On the other hand, tumors that do not contain immune cells are known as cold tumors. If a cancer patient has cold tumors, immunotherapy is not as effective. Therefore, researchers have been exploring ways of turning cold tumors into hot tumors for treating cancer with immunotherapy since it is generally the safest therapy among all others.

The new study, whose findings appear in the Journal of Proceedings of the National Academy of Sciences of the United States of America, shows that there might be a way to turn cold tumors into hot tumors via the injection of flu vaccination directly to the tumor.

The researchers the idea of exploring flu vaccines for the treatment of cancer came from the data on lung cancer from the National Cancer Institute. The data showed that lung cancer patients who have had a flu vaccination lived longer in comparison with those who did not.

Consequently, the researchers implemented the same scenario in a lab mouse model and confirmed that flu vaccines did play a significant role. More precisely, it was seen that the injection of flu vaccines increases the concentration of dendritic cells, which, in turn, increased the CD8+ T cells after triggering an immune response.
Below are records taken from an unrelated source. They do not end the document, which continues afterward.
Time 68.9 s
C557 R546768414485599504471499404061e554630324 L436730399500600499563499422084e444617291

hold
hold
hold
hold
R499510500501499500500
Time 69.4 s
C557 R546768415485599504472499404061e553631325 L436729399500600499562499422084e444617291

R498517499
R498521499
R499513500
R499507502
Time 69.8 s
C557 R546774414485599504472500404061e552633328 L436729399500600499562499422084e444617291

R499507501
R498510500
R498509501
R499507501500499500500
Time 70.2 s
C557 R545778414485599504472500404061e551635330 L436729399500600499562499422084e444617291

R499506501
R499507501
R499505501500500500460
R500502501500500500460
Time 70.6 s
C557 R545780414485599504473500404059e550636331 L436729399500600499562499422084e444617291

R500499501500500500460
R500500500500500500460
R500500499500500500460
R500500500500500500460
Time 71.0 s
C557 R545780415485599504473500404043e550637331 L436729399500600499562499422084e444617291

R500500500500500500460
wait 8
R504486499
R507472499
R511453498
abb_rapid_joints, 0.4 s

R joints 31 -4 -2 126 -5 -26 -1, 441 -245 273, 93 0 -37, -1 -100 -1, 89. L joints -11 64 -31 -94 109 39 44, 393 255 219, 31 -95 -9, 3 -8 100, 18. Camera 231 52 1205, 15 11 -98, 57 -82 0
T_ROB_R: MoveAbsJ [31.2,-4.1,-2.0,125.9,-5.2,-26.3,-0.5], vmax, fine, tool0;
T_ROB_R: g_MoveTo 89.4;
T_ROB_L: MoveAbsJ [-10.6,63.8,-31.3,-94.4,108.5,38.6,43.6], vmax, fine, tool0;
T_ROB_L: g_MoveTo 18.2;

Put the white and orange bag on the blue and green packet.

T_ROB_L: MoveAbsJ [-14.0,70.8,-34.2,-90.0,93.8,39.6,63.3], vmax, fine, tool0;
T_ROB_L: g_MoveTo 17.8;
Additionally, the researchers also noted that the injection of vaccines in tumors at one side of the body also slowed the growth rate of tumors present at any other part. The main types of tumors tested were triple-negative breast cancer and melanoma.

The use of common FDA-approved flu shots not only reduced the growth and size of the tumor but also made immunotherapy post the injection more effective. The researchers hope to see similar results in future clinical trials on humans as mice and humans are ninety-five percent similar.